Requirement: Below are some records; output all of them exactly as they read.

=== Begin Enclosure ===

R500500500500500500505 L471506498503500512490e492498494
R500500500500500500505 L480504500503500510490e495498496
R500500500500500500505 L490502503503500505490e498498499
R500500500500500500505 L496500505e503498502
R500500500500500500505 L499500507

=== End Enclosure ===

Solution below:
R500500500500500500505 L471506498503500512490e492498494
R500500500500500500505 L480504500503500510490e495498496
R500500500500500500505 L490502503503500505490e498498499
R500500500500500500505 L496500505e503498502
R500500500500500500505 L499500507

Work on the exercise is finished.